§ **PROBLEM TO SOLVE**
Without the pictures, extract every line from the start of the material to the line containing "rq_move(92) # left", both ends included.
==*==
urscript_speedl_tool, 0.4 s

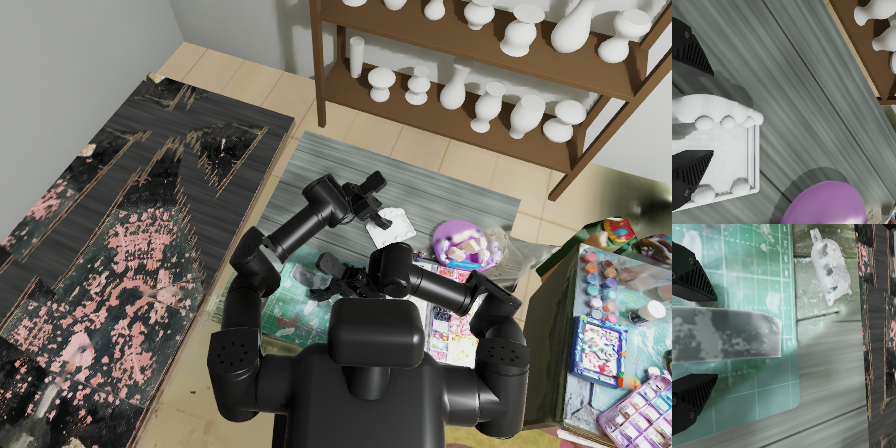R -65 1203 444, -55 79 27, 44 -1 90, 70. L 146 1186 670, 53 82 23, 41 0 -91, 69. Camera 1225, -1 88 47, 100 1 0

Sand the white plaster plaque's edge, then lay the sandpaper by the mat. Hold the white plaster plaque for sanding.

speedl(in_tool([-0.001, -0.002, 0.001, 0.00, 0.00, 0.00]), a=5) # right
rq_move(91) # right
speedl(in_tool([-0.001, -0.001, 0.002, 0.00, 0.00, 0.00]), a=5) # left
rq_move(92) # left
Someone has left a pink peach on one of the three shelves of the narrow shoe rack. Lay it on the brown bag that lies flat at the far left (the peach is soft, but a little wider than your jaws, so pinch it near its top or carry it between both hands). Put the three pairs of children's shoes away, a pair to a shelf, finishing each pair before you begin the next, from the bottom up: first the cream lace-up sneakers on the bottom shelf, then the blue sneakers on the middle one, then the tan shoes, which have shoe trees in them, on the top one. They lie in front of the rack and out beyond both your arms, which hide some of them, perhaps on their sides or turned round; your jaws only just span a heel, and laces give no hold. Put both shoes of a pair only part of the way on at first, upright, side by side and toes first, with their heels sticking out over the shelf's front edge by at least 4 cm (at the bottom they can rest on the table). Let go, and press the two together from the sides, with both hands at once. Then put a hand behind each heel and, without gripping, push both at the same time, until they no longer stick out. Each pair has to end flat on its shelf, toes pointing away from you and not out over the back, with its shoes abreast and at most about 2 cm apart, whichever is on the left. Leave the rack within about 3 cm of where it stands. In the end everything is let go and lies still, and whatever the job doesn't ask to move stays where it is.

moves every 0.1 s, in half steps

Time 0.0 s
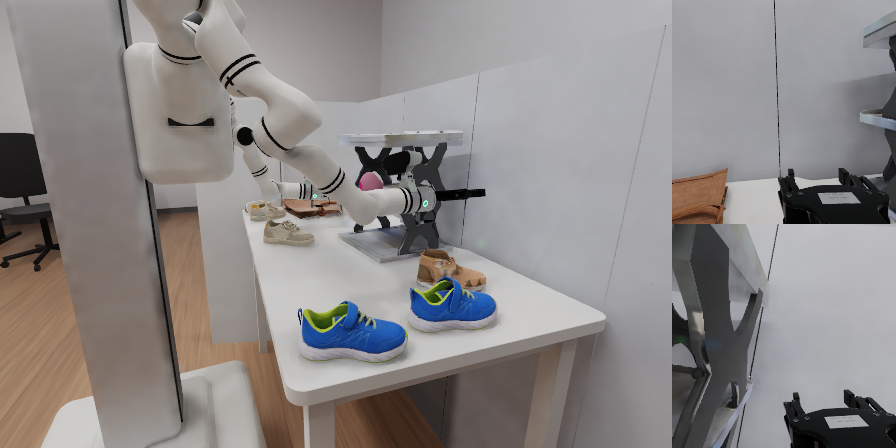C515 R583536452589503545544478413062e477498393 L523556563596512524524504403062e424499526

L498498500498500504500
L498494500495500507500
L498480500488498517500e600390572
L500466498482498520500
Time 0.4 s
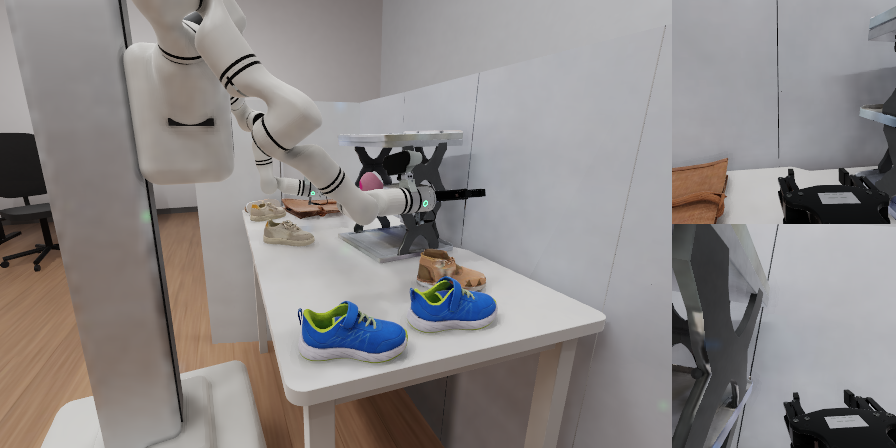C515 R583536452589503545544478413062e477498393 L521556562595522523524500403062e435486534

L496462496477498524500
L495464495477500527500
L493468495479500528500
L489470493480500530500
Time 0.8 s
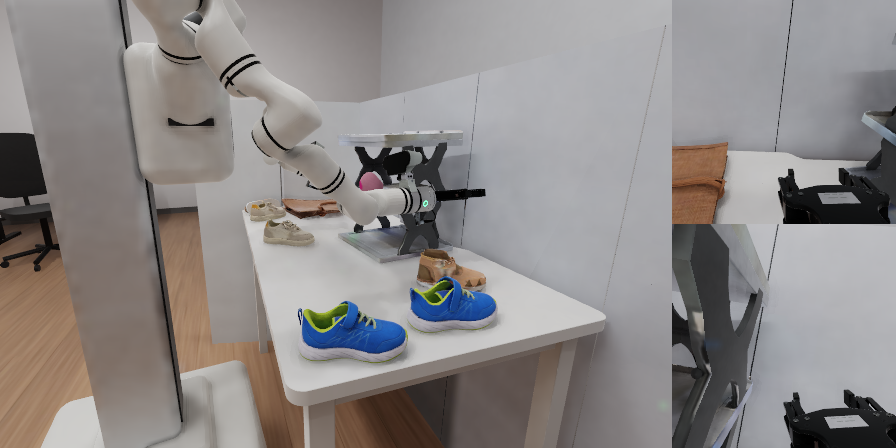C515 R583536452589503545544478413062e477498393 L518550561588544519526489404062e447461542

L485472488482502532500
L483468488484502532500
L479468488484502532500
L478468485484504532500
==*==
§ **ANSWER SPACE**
urscript_speedl_tool, 0.4 s

R -65 1203 444, -55 79 27, 44 -1 90, 70. L 146 1186 670, 53 82 23, 41 0 -91, 69. Camera 1225, -1 88 47, 100 1 0

Sand the white plaster plaque's edge, then lay the sandpaper by the mat. Hold the white plaster plaque for sanding.

speedl(in_tool([-0.001, -0.002, 0.001, 0.00, 0.00, 0.00]), a=5) # right
rq_move(91) # right
speedl(in_tool([-0.001, -0.001, 0.002, 0.00, 0.00, 0.00]), a=5) # left
rq_move(92) # left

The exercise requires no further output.